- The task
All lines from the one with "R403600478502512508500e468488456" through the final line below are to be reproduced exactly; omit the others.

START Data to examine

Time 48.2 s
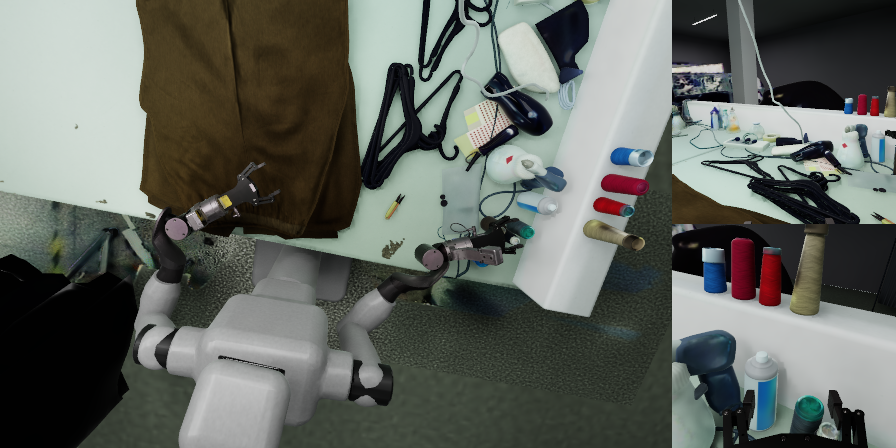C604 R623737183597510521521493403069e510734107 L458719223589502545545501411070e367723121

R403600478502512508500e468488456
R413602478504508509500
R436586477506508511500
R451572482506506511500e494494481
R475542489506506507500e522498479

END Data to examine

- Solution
R403600478502512508500e468488456
R413602478504508509500
R436586477506508511500
R451572482506506511500e494494481
R475542489506506507500e522498479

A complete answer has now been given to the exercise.